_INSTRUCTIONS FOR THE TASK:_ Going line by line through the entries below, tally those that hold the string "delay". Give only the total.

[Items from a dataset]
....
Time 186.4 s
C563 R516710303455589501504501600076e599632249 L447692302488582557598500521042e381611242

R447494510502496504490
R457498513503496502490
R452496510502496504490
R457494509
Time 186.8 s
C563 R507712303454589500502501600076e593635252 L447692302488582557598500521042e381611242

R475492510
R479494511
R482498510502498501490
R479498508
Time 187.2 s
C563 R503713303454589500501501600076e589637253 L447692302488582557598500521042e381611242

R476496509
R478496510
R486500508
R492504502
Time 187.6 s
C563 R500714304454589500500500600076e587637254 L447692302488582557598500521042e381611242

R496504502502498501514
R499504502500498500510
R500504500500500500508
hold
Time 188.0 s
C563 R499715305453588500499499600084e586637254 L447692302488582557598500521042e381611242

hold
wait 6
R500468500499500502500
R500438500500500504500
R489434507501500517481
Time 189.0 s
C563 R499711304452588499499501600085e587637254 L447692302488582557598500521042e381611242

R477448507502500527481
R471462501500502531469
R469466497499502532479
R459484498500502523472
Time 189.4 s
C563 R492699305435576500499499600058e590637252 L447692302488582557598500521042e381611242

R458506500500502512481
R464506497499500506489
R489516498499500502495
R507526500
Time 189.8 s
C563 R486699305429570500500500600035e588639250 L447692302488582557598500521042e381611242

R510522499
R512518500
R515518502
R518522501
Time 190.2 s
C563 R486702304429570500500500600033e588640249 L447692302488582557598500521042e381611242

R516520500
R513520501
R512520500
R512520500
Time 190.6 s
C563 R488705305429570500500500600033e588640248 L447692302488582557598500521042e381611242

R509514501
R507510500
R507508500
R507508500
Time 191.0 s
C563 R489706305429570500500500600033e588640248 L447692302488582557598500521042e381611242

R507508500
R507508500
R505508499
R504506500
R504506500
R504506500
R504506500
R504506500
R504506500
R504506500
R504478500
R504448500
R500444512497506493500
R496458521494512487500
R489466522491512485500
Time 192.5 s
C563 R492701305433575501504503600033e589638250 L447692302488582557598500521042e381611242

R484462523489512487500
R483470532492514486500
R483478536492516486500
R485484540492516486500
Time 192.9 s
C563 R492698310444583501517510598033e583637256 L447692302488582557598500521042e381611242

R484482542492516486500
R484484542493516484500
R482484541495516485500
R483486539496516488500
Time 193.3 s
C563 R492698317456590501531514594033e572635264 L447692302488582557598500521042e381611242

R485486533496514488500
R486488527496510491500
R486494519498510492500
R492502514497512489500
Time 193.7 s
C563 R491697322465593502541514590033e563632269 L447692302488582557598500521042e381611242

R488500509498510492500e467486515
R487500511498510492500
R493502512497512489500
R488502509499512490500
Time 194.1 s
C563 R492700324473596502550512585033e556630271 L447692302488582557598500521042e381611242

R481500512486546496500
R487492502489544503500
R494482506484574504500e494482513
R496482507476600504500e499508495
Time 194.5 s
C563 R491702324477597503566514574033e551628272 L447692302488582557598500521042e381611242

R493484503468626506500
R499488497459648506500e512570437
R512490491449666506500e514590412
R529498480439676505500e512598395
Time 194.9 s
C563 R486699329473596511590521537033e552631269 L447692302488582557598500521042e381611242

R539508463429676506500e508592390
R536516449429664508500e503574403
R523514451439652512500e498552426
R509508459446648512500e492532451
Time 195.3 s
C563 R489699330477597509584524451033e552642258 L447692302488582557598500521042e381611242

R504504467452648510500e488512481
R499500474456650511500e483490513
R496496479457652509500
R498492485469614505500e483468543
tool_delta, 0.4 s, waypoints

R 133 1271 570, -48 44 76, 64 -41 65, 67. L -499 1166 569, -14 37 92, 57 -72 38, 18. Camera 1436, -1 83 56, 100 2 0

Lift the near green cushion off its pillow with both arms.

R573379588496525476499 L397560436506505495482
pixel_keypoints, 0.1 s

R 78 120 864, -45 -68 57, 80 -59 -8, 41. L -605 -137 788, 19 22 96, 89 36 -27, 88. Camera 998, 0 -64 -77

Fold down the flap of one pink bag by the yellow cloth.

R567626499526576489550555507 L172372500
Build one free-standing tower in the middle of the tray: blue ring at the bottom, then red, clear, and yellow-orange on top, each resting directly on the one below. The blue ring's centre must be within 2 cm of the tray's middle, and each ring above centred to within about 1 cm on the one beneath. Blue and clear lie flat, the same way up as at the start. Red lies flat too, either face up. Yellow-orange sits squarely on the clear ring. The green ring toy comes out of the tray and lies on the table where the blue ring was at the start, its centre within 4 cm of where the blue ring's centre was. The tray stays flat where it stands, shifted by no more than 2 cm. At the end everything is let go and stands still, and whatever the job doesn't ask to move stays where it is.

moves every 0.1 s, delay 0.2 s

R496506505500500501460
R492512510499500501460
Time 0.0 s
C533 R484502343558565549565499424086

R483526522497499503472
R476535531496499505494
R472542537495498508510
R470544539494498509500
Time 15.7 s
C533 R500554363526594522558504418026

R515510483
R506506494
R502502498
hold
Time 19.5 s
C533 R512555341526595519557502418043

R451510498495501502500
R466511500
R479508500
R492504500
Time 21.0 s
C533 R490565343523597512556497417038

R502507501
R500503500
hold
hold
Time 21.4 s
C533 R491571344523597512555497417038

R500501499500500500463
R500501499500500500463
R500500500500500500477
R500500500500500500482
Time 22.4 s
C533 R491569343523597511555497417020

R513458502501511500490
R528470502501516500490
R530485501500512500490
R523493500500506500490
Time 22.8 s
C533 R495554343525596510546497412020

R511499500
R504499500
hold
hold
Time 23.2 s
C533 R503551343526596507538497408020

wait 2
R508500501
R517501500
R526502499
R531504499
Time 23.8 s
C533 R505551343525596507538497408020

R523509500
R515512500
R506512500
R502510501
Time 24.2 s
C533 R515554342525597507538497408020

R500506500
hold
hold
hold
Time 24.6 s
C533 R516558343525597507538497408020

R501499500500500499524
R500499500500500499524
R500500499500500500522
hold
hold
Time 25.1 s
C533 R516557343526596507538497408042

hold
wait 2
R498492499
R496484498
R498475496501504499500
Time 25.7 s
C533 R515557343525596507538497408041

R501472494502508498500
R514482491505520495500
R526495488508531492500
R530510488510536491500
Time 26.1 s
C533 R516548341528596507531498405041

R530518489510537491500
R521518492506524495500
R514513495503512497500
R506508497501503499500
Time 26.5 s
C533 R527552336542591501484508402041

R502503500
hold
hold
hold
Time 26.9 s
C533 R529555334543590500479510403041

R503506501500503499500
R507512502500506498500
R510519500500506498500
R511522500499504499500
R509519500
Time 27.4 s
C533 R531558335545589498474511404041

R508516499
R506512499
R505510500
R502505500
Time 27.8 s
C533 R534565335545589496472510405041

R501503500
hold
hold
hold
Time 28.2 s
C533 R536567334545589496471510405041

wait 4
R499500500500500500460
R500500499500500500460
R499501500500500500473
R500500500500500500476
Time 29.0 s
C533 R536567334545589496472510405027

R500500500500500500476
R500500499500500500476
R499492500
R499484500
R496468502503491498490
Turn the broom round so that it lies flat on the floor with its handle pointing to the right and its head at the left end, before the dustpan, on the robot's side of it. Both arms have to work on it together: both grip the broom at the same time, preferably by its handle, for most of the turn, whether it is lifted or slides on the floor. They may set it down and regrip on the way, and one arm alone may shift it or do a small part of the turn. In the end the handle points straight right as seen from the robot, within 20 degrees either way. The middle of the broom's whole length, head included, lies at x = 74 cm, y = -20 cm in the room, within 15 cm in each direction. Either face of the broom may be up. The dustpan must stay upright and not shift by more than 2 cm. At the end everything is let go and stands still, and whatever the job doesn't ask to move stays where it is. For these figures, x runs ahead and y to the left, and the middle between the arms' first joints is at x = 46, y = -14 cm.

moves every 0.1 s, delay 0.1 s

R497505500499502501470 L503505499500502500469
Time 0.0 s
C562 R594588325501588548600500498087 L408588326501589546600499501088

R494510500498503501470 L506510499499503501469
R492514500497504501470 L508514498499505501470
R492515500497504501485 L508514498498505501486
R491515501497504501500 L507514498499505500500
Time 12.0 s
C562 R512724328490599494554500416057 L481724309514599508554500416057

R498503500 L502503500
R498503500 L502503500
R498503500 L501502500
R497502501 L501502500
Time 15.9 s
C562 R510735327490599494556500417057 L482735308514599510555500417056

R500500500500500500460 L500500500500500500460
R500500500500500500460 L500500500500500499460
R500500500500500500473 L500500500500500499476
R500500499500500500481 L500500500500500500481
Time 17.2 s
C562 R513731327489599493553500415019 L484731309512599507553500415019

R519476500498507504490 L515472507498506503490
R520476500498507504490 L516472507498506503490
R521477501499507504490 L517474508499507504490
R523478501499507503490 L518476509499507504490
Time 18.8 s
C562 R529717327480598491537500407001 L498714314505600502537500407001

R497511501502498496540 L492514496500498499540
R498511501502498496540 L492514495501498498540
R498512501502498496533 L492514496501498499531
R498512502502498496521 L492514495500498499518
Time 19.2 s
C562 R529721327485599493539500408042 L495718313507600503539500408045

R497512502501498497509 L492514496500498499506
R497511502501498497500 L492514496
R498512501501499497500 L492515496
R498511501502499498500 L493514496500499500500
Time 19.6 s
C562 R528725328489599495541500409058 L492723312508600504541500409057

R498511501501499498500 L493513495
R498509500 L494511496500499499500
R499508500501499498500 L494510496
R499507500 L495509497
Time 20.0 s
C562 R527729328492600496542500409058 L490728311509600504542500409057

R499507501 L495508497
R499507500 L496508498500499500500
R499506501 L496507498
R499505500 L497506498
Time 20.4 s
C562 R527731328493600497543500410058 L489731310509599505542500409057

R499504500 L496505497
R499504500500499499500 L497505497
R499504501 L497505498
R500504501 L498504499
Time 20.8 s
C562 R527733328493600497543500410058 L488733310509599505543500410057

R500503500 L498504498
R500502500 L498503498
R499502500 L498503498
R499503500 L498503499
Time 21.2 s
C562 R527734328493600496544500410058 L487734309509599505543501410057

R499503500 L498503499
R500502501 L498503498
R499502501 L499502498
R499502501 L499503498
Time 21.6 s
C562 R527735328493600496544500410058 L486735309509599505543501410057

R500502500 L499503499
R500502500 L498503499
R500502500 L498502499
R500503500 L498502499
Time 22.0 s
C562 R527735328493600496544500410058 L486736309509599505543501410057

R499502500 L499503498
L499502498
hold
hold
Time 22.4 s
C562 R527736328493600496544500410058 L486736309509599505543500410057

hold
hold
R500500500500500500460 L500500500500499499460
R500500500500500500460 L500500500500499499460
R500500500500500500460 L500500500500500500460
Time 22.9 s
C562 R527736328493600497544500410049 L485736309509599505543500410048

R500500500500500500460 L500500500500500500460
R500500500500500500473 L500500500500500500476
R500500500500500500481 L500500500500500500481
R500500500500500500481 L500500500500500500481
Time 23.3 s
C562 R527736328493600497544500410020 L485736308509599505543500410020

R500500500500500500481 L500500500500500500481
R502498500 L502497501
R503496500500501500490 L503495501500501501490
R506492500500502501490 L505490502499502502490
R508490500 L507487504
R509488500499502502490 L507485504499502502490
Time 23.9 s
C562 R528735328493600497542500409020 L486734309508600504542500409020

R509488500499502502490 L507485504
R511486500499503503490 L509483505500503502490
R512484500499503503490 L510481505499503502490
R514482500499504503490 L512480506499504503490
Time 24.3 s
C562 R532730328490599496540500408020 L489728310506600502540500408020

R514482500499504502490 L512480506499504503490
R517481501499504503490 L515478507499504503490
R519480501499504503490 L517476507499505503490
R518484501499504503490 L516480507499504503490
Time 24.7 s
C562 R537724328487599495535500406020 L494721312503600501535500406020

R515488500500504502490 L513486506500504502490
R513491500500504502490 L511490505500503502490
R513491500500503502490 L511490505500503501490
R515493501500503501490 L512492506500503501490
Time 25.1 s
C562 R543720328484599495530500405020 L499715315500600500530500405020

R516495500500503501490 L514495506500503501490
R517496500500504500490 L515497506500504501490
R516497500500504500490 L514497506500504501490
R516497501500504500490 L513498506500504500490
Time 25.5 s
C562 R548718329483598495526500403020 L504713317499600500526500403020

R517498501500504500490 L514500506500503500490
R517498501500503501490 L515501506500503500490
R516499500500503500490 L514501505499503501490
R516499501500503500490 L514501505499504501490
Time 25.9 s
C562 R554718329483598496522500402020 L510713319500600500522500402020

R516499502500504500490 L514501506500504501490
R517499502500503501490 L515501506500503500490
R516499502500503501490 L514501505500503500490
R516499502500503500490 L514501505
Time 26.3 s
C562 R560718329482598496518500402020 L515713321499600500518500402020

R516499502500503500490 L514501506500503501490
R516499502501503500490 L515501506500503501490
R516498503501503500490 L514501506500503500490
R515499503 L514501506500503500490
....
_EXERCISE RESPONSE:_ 2